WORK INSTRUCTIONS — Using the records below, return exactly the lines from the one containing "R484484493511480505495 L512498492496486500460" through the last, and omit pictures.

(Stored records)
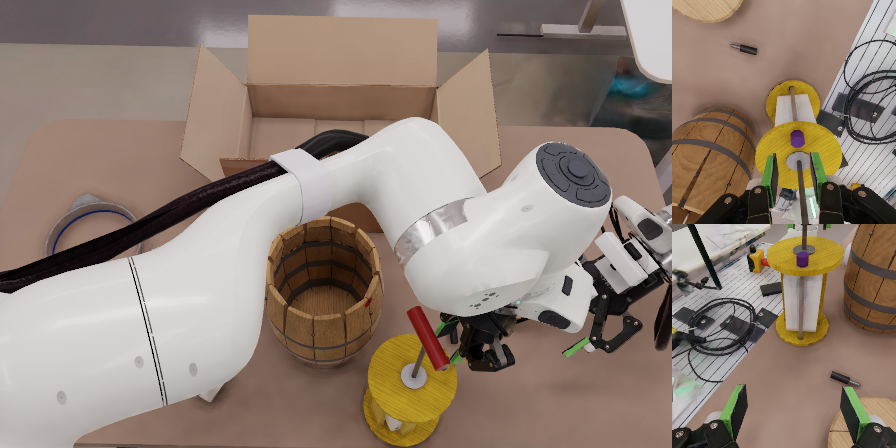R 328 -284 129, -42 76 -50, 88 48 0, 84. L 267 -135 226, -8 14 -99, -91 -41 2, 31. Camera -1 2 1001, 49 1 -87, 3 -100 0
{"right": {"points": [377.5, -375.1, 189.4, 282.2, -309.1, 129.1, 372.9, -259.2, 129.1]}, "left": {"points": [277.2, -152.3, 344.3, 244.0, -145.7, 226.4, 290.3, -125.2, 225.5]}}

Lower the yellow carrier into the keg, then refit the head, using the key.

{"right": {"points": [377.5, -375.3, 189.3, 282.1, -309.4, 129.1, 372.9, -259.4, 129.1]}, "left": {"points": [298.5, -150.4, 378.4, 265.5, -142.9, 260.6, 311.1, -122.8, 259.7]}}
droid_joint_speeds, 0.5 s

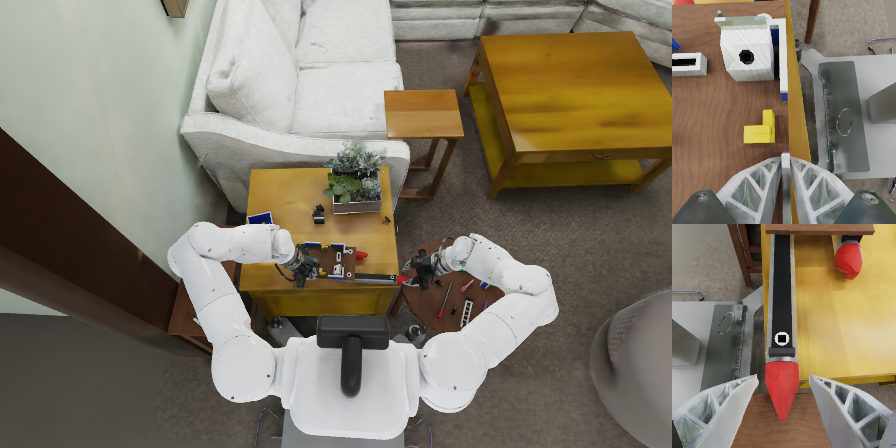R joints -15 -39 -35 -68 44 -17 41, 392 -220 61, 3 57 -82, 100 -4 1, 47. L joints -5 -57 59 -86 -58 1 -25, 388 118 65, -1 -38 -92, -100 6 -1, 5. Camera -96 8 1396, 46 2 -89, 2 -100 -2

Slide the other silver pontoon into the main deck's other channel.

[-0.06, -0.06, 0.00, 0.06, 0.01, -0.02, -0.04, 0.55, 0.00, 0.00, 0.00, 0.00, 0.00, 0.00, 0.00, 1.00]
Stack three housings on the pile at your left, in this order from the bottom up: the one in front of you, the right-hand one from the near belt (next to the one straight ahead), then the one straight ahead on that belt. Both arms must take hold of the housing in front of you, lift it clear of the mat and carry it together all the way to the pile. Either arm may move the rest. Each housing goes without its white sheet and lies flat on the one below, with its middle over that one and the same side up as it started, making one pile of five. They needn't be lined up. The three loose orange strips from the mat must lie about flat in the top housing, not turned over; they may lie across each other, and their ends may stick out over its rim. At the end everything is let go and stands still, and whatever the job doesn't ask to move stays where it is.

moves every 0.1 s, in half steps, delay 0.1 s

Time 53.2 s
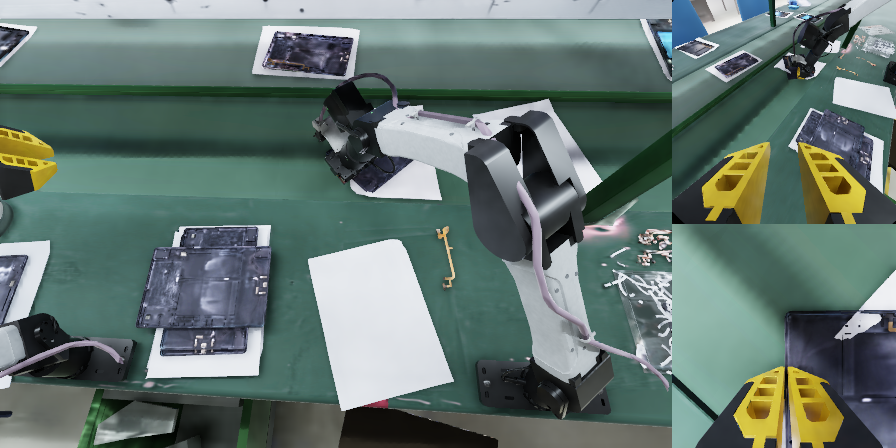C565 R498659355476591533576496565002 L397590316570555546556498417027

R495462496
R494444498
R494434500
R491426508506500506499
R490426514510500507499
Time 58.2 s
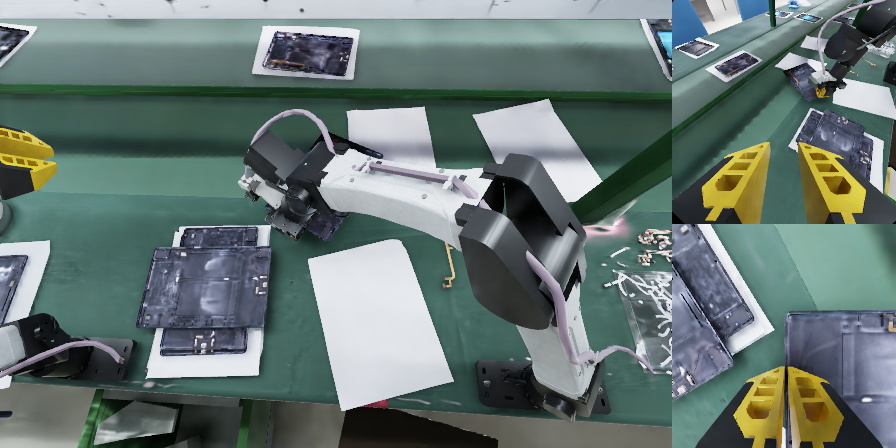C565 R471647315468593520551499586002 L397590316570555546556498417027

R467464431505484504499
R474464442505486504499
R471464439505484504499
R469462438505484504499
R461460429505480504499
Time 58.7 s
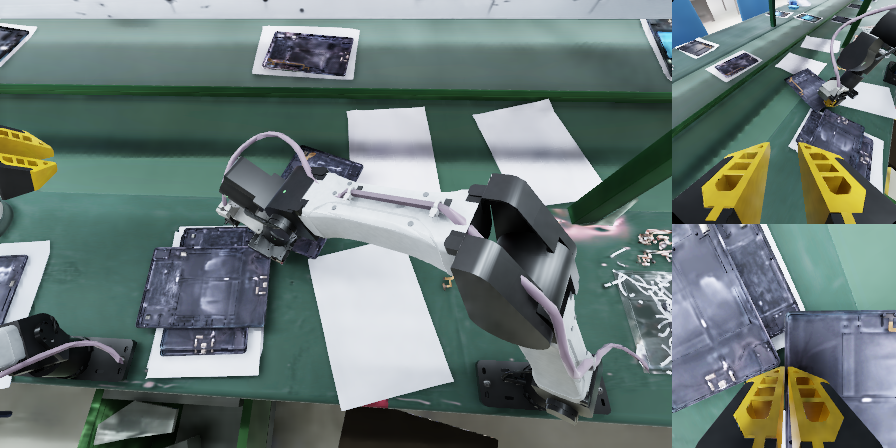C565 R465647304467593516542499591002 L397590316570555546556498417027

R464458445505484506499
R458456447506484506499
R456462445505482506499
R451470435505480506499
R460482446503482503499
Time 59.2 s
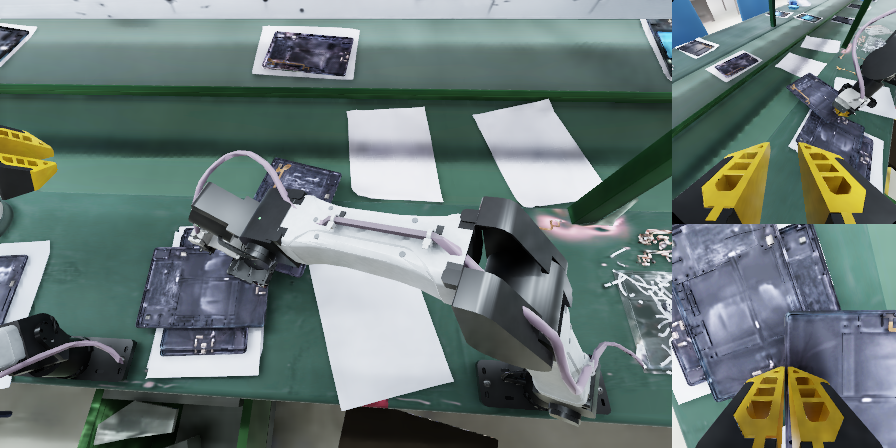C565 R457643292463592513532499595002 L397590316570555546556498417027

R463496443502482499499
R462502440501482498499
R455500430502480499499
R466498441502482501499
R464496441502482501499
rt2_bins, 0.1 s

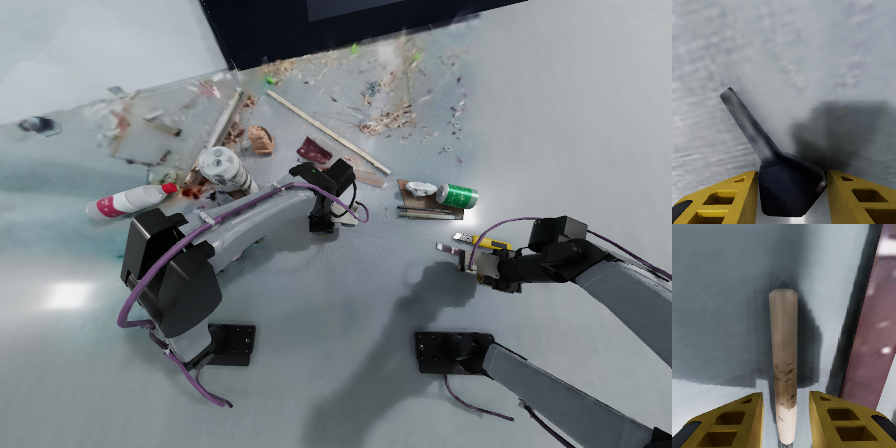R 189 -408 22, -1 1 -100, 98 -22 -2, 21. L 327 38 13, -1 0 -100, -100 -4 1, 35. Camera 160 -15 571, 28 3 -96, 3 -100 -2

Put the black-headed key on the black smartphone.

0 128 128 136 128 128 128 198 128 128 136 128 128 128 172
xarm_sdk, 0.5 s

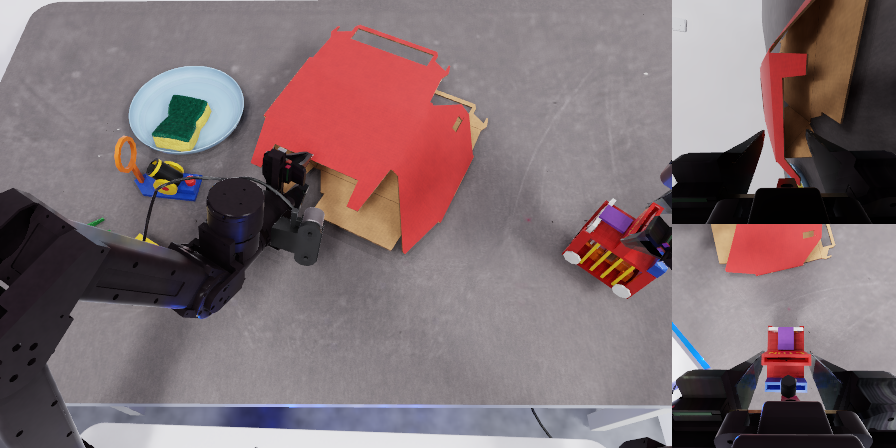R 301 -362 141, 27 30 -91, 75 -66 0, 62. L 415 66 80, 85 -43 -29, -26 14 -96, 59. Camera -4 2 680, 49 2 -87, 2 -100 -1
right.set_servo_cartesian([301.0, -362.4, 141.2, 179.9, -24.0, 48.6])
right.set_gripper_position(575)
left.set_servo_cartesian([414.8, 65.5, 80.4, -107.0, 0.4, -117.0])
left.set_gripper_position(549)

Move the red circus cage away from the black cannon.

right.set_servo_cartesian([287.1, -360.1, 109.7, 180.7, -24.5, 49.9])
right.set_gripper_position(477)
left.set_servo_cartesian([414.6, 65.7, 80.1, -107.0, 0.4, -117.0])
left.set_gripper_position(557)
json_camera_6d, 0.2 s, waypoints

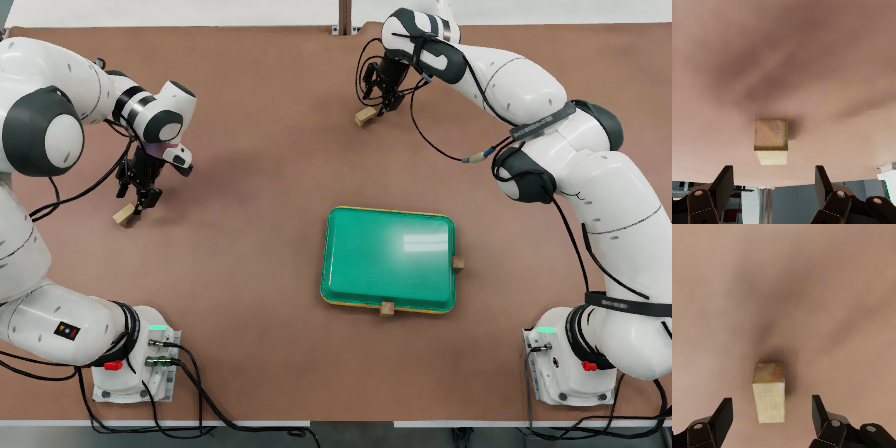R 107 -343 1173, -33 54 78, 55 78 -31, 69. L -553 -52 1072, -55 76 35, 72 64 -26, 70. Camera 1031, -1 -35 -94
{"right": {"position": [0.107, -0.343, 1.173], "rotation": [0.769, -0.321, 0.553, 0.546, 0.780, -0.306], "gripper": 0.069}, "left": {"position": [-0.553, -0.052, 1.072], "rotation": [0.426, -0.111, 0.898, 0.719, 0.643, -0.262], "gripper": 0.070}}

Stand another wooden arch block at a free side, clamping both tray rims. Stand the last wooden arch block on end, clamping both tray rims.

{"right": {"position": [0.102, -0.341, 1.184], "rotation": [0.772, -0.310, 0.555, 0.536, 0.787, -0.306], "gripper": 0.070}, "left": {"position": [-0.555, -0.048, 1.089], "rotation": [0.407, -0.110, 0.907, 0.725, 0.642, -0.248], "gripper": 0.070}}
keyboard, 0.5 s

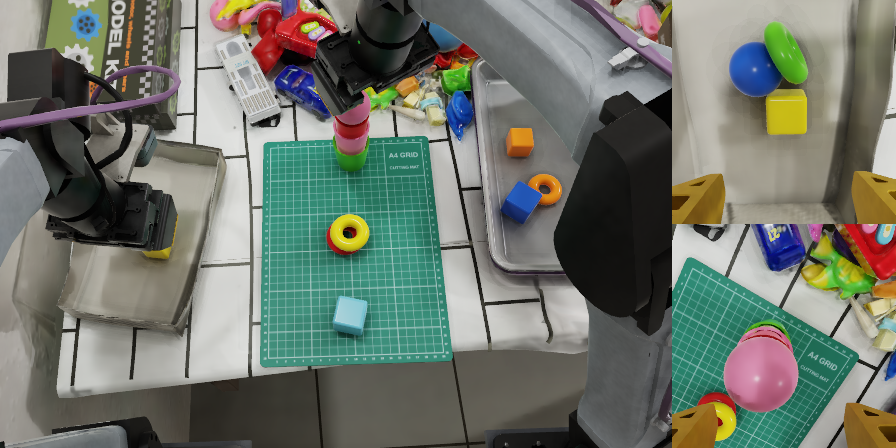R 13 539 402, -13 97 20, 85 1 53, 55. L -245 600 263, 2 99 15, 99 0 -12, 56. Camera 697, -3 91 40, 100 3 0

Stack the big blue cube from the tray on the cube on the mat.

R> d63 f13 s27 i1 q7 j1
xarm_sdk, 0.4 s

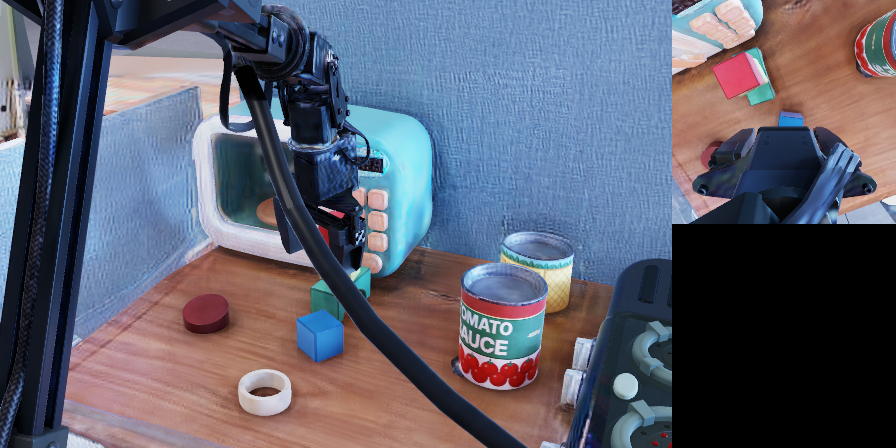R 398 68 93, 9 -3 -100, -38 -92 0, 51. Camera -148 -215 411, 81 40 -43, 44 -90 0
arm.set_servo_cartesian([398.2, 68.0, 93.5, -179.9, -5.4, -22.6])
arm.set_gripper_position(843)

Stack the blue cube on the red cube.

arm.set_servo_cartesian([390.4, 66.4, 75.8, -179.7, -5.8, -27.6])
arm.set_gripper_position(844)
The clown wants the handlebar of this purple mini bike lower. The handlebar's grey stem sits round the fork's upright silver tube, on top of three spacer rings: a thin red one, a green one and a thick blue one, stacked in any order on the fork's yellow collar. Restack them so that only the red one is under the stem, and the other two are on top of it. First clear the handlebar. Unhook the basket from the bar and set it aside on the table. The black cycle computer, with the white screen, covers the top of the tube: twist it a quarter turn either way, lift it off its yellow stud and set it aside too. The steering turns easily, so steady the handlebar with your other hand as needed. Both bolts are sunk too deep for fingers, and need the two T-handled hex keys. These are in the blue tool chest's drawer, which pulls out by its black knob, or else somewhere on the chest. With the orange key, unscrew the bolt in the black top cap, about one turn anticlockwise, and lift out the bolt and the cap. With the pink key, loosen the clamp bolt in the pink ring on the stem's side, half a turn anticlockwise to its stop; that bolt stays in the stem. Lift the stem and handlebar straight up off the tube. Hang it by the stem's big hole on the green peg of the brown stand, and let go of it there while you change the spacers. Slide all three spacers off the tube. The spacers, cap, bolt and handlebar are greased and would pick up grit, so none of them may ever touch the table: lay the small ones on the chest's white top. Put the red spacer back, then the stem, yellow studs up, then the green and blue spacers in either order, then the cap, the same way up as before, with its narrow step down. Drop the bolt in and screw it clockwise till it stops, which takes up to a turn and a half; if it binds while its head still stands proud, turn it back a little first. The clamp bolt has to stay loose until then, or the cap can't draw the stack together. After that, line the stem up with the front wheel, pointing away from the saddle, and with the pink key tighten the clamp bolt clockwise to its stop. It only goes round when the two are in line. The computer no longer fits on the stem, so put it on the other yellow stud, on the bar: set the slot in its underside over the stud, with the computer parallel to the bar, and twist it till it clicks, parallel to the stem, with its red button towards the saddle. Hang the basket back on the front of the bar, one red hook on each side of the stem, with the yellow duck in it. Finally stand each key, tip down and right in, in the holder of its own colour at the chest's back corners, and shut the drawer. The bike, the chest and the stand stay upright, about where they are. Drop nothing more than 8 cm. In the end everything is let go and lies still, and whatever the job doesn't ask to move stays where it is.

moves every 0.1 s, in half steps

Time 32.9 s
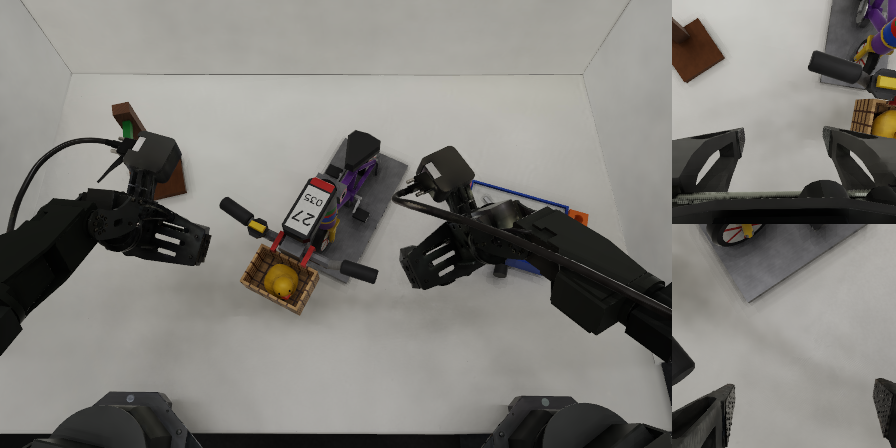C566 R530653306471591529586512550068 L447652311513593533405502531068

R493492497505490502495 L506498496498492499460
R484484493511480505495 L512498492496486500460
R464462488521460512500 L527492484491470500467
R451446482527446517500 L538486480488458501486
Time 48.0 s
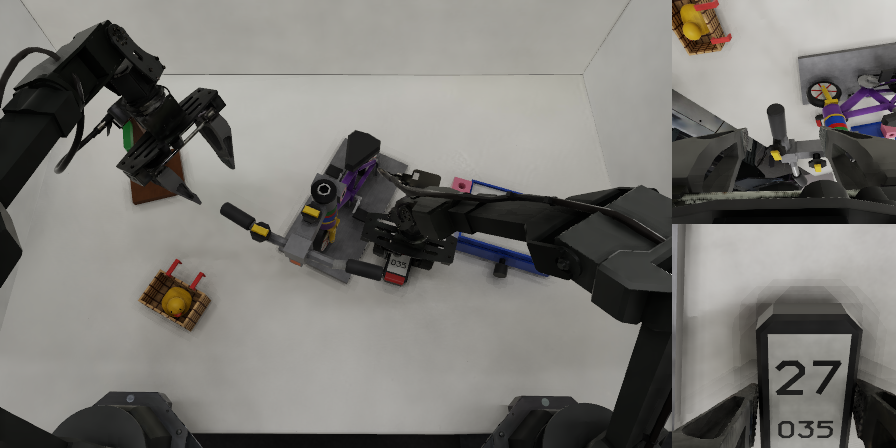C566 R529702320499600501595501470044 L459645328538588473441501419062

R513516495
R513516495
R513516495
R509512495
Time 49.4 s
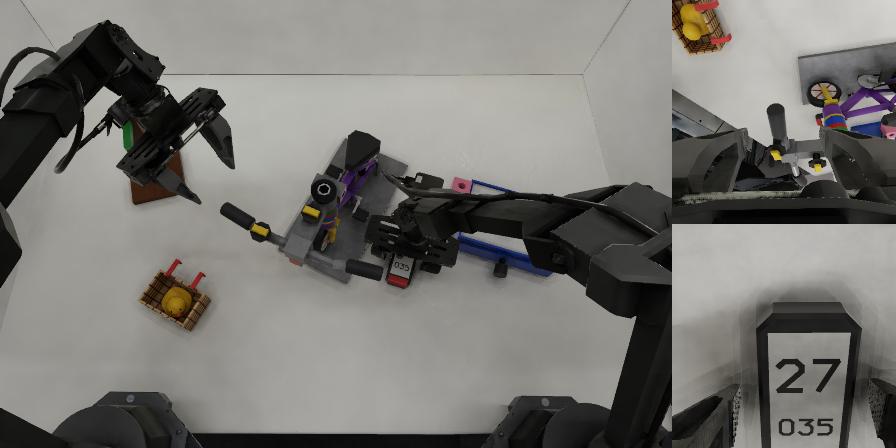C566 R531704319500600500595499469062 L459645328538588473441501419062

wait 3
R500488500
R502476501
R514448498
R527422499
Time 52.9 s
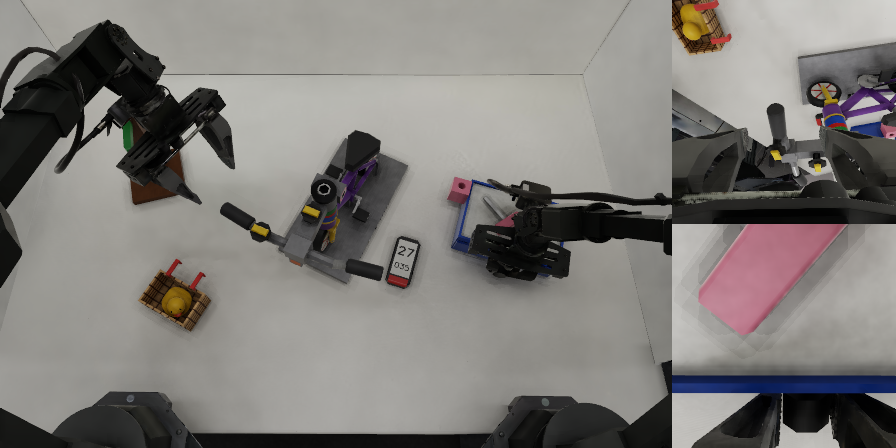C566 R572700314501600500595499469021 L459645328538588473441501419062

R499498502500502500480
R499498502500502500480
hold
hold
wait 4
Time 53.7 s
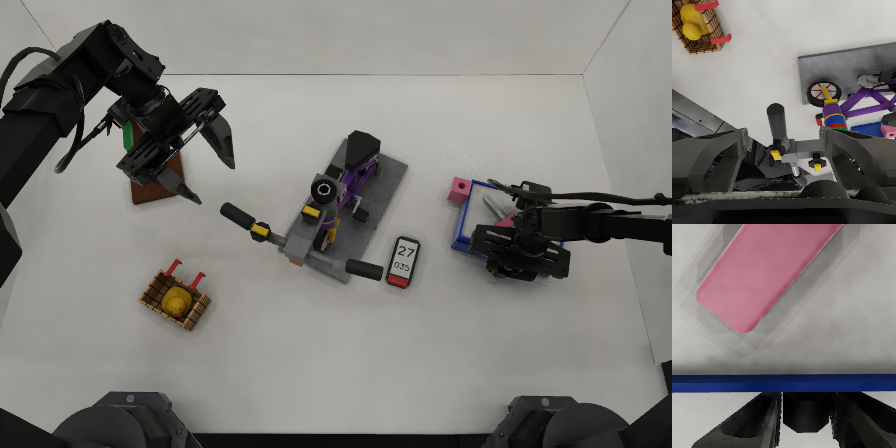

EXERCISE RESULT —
R484484493511480505495 L512498492496486500460
R464462488521460512500 L527492484491470500467
R451446482527446517500 L538486480488458501486
Time 48.0 s
C566 R529702320499600501595501470044 L459645328538588473441501419062

R513516495
R513516495
R513516495
R509512495
Time 49.4 s
C566 R531704319500600500595499469062 L459645328538588473441501419062

wait 3
R500488500
R502476501
R514448498
R527422499
Time 52.9 s
C566 R572700314501600500595499469021 L459645328538588473441501419062

R499498502500502500480
R499498502500502500480
hold
hold
wait 4
Time 53.7 s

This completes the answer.